The chancellor and several of the trustees said they would have preferred to move the statue off campus, but they were restricted by a 2015 state law on Confederate statues and other monuments. Folt said safety was chief among many factors considered in developing the plan.

“It was very clear that public safety alone would make it impossible to return it to its base or any outdoor location on our campus,” she said.

The statue had stood on a main campus quad from 1913 until it was torn down by protesters who decried what they described as its racist origins.

After the announcement by the trustees, a crowd of protesters gathered in downtown Chapel Hill. After several speakers, demonstrators marched west on Franklin Street, the city's main thoroughfare, chanting slogans as they made their way through the streets.

University of North Carolina isn't the first college to grapple with Confederate monuments and ultimately decide to move them indoors. The University of Texas has removed several Confederate statues from outdoor display, including a statue of Confederate President Jefferson Davis taken down in 2015 and now displayed in a museum.

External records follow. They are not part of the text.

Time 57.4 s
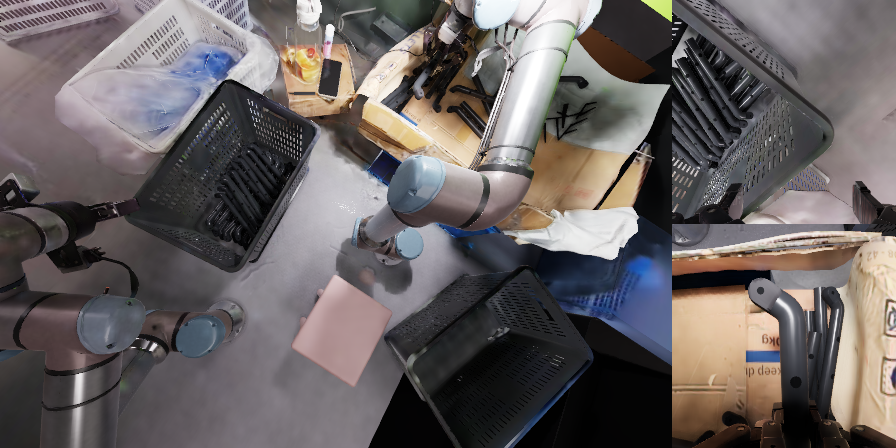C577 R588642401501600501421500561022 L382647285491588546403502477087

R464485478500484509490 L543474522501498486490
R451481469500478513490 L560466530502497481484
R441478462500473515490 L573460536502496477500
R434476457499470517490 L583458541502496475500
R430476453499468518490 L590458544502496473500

North Carolina's law on historical monuments allows relocation in only narrow circumstances, such as to preserve the artifact or because of construction. University attorney Mark Merritt said the proposal meets those criteria because the statue was vandalized and ultimately toppled in its previous location and because of planned changes at the McCorkle Place quadrangle that many call the university's “front door.”

Under the state law, a new location for a monument must be similarly prominent and accessible; the university's proposal says the new building housing “Silent Sam” will be in the middle of “the next area of growth for campus.”

The new building would also have room to hold classes and display historical exhibits to contextualize the university's history, Folt said. She said it was too early in the planning to discuss a detailed timetable for construction. The written proposal said a likely completion date would be in 2022.